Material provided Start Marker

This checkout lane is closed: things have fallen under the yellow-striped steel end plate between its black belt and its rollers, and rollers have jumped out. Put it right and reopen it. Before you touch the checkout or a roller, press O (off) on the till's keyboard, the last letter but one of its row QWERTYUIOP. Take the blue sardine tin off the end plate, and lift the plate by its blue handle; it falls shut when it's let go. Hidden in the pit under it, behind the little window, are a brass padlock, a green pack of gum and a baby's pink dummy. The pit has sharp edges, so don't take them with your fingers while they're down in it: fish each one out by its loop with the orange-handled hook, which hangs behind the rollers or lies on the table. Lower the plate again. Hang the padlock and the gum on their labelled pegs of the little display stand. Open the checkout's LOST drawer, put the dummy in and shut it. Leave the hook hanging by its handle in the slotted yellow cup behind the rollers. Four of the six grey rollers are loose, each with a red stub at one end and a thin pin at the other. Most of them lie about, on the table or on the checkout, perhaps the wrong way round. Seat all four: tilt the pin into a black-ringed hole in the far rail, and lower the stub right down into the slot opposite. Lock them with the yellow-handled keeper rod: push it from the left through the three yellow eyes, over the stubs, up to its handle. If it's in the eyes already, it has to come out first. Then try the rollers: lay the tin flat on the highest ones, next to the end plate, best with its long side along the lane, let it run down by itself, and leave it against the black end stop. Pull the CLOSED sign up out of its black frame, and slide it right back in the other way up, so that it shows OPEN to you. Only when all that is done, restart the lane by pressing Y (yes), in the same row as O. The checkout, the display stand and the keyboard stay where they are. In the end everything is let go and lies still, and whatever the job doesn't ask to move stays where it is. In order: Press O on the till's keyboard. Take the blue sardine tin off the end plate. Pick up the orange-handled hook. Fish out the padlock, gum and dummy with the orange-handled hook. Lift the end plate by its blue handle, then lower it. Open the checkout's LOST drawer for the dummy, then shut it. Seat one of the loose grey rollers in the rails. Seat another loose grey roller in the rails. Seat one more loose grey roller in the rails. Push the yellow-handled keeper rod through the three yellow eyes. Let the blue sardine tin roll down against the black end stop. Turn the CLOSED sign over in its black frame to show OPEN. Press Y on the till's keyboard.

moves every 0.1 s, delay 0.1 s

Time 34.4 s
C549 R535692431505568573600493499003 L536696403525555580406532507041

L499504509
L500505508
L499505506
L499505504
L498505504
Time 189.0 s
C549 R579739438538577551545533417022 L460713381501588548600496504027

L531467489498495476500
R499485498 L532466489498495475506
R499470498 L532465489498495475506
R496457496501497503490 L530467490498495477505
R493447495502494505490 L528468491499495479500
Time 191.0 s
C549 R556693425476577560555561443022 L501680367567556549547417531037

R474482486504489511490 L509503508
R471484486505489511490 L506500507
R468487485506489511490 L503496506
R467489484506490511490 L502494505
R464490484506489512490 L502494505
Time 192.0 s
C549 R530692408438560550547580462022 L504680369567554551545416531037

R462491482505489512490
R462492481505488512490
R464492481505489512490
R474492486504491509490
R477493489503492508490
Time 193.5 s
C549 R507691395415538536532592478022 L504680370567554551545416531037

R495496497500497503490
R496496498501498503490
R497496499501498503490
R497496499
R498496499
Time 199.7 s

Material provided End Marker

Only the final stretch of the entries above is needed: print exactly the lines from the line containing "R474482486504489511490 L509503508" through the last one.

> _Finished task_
R474482486504489511490 L509503508
R471484486505489511490 L506500507
R468487485506489511490 L503496506
R467489484506490511490 L502494505
R464490484506489512490 L502494505
Time 192.0 s
C549 R530692408438560550547580462022 L504680369567554551545416531037

R462491482505489512490
R462492481505488512490
R464492481505489512490
R474492486504491509490
R477493489503492508490
Time 193.5 s
C549 R507691395415538536532592478022 L504680370567554551545416531037

R495496497500497503490
R496496498501498503490
R497496499501498503490
R497496499
R498496499
Time 199.7 s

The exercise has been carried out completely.